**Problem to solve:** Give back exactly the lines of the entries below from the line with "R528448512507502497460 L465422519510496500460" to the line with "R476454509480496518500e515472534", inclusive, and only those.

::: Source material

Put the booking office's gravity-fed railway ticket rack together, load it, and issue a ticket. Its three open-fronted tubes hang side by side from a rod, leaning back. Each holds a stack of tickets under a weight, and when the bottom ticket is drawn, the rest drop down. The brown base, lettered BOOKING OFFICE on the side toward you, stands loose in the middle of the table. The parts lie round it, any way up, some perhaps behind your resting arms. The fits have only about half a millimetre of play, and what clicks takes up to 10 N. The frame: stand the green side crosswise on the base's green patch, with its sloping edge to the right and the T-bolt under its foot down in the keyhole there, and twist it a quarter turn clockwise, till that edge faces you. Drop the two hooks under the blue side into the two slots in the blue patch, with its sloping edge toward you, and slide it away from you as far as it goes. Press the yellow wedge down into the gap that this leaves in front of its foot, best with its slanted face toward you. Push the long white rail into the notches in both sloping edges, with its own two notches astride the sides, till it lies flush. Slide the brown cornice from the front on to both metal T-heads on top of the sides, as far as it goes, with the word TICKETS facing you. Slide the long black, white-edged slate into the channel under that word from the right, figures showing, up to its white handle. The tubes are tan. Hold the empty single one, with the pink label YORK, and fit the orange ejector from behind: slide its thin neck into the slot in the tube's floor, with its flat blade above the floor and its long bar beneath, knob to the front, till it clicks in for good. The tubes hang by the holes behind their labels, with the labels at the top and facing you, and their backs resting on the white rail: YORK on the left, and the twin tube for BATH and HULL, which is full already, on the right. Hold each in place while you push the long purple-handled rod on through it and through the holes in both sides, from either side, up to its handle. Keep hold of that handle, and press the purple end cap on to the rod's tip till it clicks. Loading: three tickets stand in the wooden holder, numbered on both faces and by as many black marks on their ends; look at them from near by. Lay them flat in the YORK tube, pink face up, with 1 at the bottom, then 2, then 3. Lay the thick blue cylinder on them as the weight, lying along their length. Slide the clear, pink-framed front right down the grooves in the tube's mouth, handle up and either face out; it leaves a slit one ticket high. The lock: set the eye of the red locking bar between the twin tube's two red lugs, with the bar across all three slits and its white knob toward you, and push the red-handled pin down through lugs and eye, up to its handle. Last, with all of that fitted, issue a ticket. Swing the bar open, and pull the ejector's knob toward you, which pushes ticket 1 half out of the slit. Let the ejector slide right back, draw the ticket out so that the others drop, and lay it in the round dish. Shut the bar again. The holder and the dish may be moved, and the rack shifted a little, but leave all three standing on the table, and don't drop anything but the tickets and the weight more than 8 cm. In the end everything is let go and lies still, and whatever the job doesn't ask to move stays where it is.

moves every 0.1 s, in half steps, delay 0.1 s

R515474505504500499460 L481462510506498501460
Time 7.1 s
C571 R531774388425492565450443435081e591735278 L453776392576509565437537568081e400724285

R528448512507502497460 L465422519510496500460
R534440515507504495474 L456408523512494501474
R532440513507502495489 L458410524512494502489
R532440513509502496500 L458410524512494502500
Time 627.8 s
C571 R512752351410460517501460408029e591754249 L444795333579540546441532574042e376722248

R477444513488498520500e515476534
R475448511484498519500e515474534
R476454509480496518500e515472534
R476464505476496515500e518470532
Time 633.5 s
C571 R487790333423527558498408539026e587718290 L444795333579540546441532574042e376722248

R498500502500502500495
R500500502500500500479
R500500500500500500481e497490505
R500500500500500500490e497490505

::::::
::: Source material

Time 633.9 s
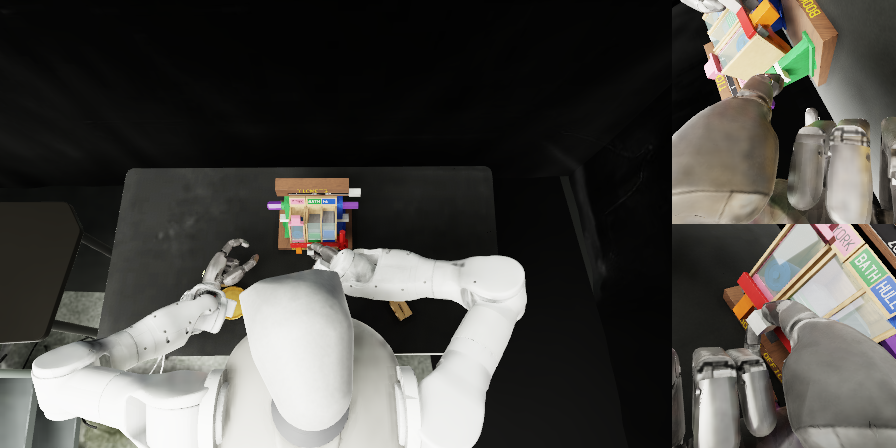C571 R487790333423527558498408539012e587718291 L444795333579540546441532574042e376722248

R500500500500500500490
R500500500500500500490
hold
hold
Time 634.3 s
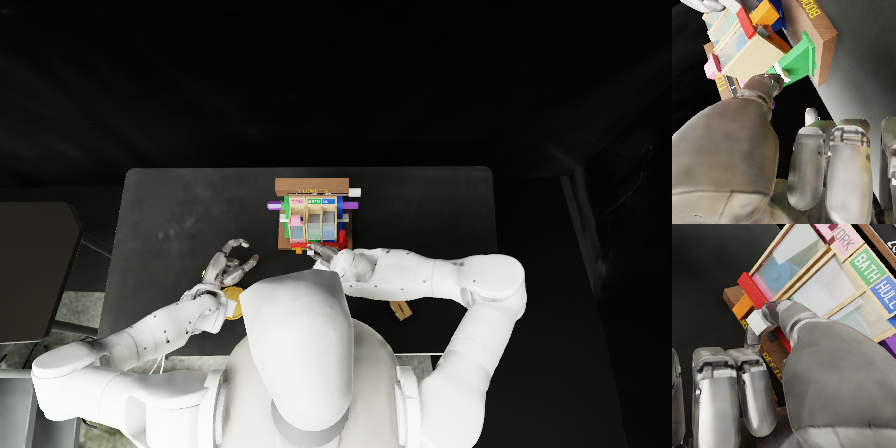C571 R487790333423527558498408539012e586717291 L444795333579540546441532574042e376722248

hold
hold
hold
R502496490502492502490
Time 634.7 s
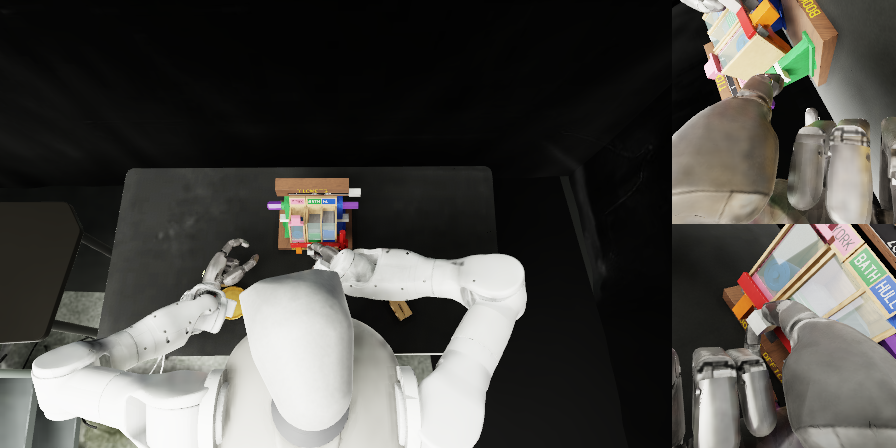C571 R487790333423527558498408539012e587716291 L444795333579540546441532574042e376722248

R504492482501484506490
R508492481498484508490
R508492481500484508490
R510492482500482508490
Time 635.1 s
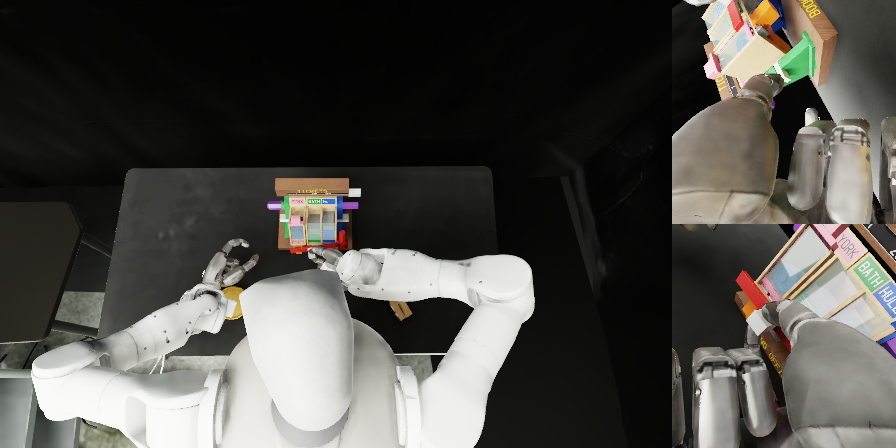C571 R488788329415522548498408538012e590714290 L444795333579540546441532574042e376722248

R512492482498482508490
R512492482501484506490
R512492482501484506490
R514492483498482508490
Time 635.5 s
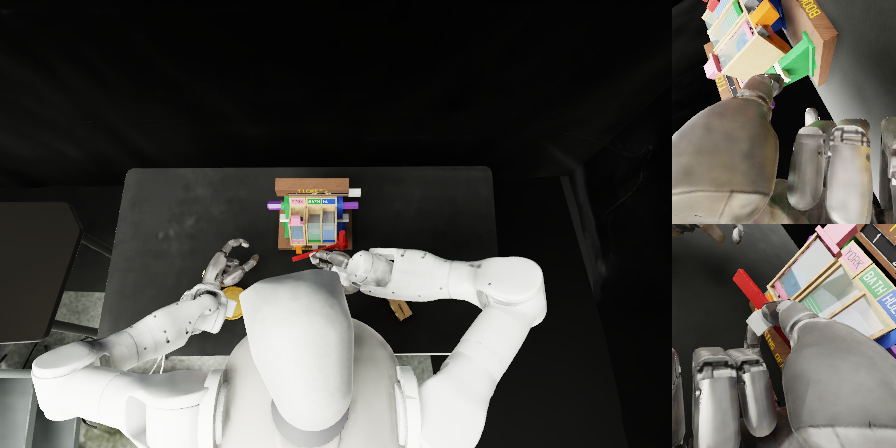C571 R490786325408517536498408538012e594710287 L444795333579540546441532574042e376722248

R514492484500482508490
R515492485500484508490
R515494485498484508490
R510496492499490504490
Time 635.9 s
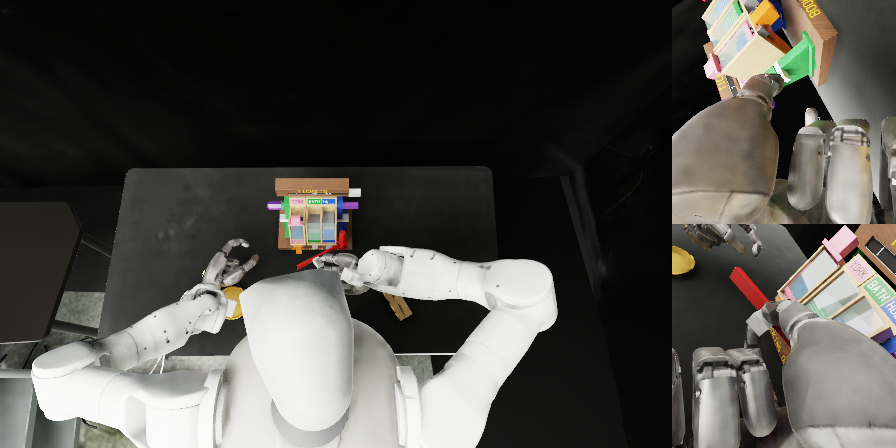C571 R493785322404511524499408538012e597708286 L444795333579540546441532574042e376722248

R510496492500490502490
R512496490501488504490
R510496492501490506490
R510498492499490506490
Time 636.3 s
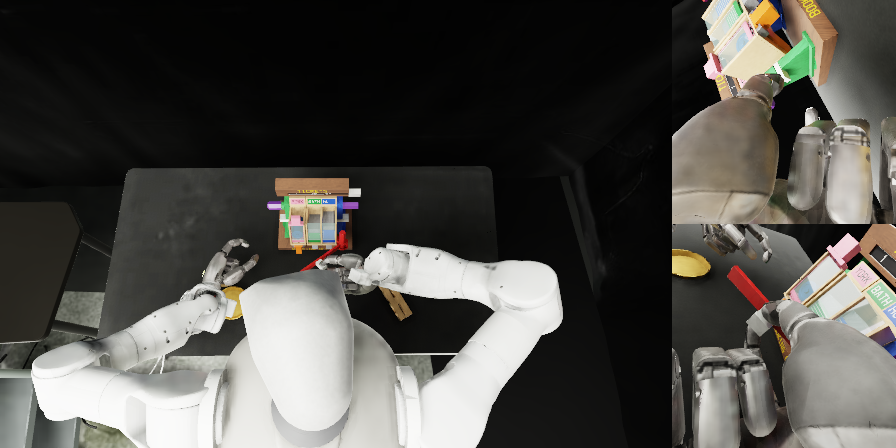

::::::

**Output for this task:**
R528448512507502497460 L465422519510496500460
R534440515507504495474 L456408523512494501474
R532440513507502495489 L458410524512494502489
R532440513509502496500 L458410524512494502500
Time 627.8 s
C571 R512752351410460517501460408029e591754249 L444795333579540546441532574042e376722248

R477444513488498520500e515476534
R475448511484498519500e515474534
R476454509480496518500e515472534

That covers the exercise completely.